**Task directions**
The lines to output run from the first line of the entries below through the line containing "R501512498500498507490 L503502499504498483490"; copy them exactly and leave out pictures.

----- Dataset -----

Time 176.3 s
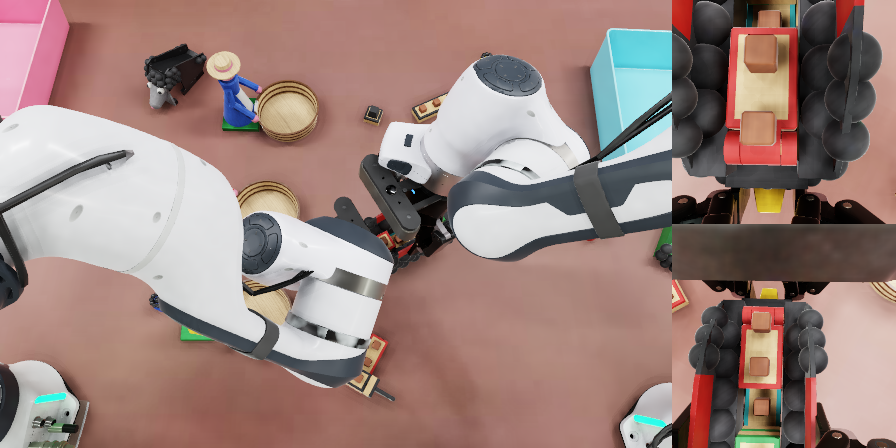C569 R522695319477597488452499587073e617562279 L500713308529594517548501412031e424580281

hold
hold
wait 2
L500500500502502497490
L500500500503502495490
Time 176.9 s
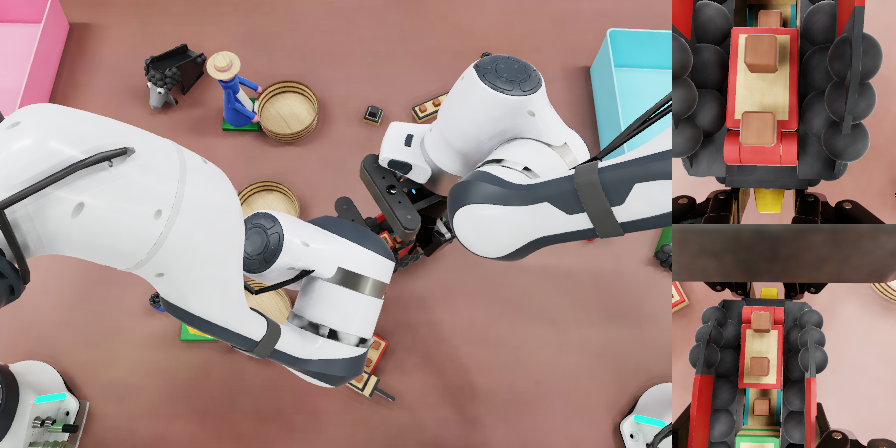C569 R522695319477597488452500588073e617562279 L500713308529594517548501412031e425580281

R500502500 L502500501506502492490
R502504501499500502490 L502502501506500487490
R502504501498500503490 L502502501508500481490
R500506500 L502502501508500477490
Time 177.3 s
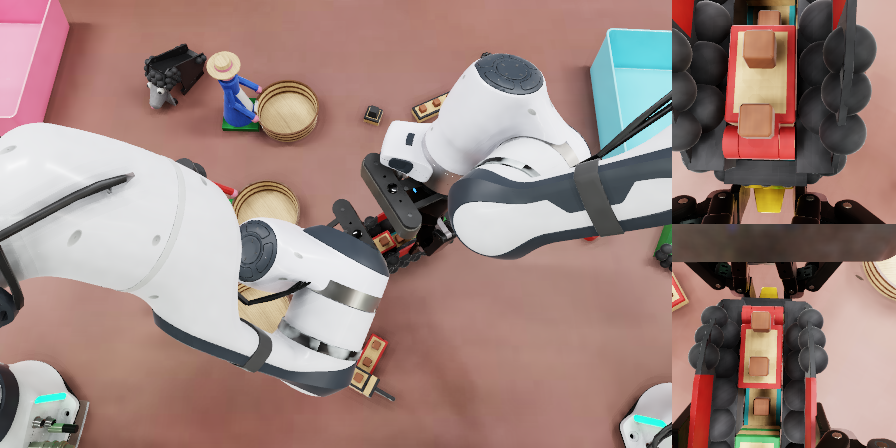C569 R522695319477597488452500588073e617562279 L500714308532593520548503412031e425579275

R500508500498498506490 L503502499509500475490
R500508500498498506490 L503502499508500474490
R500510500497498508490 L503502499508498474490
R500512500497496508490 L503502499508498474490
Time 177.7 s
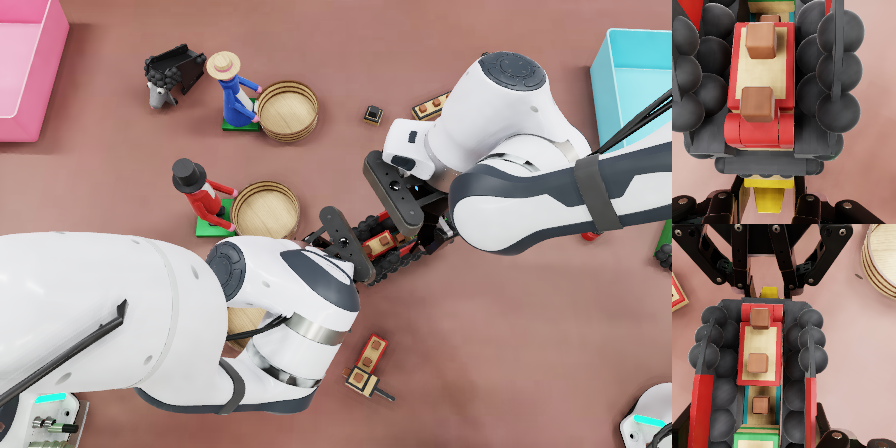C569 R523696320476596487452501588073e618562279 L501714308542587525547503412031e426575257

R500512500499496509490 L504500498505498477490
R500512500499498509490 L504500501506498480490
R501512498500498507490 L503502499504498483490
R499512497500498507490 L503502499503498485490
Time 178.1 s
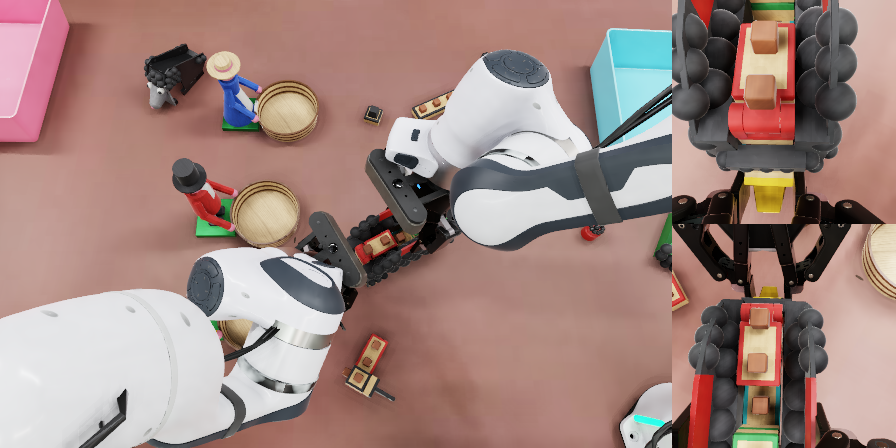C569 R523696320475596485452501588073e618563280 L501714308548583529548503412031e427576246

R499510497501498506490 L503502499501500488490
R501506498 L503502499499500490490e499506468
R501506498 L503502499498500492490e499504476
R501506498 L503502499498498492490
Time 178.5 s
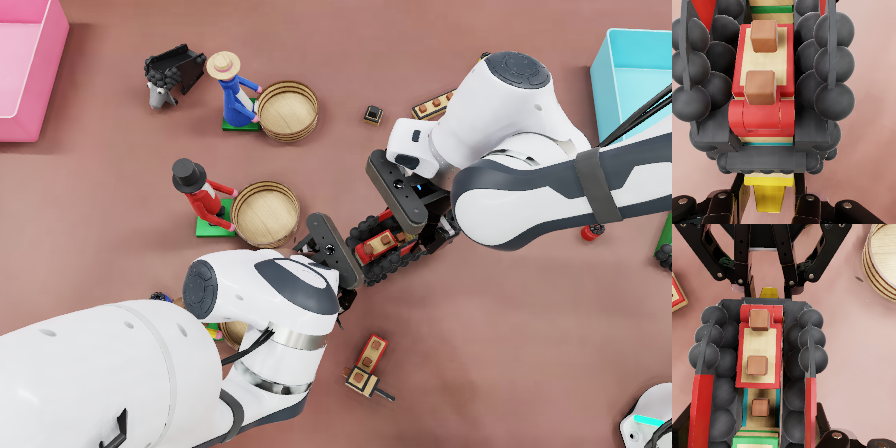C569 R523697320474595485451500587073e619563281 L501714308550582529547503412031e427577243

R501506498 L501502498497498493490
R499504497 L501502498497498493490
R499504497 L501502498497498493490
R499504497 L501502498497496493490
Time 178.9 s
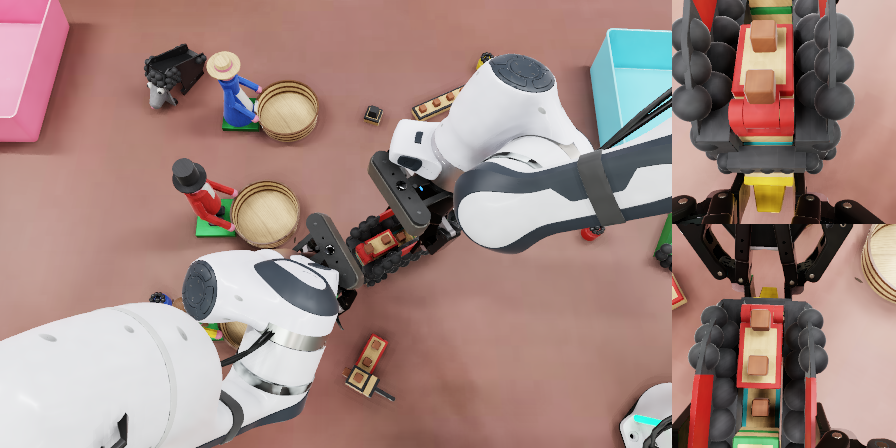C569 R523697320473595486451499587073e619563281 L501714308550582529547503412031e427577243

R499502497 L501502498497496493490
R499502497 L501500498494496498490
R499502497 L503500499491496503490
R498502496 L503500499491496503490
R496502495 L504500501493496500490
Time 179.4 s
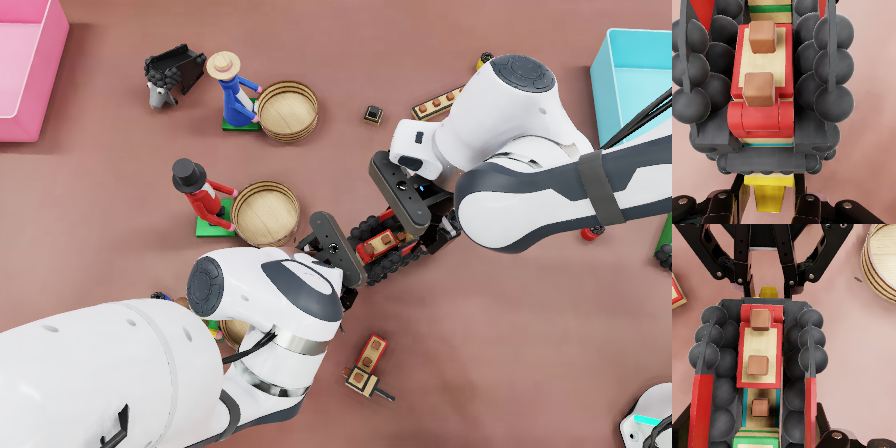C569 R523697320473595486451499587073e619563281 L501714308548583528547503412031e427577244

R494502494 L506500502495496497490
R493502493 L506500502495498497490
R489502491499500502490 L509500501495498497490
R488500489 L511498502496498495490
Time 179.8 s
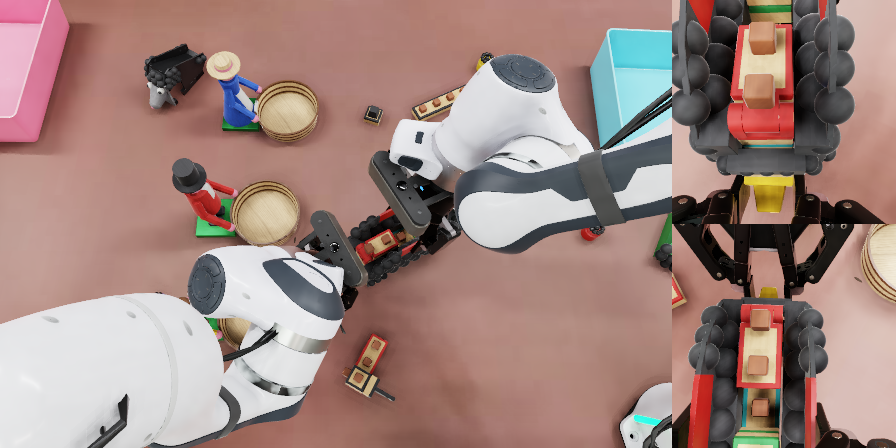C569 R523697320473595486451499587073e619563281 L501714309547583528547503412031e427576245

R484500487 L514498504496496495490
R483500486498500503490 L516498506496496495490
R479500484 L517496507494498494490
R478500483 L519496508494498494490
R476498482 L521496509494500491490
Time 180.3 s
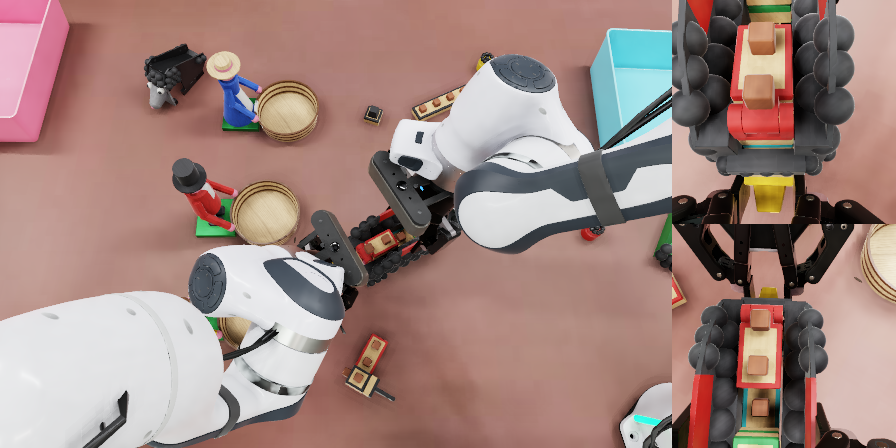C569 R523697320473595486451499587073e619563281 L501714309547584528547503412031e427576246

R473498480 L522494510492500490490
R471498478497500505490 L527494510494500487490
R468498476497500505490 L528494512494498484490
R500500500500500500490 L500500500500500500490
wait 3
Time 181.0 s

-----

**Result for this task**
Time 176.3 s
C569 R522695319477597488452499587073e617562279 L500713308529594517548501412031e424580281

hold
hold
wait 2
L500500500502502497490
L500500500503502495490
Time 176.9 s
C569 R522695319477597488452500588073e617562279 L500713308529594517548501412031e425580281

R500502500 L502500501506502492490
R502504501499500502490 L502502501506500487490
R502504501498500503490 L502502501508500481490
R500506500 L502502501508500477490
Time 177.3 s
C569 R522695319477597488452500588073e617562279 L500714308532593520548503412031e425579275

R500508500498498506490 L503502499509500475490
R500508500498498506490 L503502499508500474490
R500510500497498508490 L503502499508498474490
R500512500497496508490 L503502499508498474490
Time 177.7 s
C569 R523696320476596487452501588073e618562279 L501714308542587525547503412031e426575257

R500512500499496509490 L504500498505498477490
R500512500499498509490 L504500501506498480490
R501512498500498507490 L503502499504498483490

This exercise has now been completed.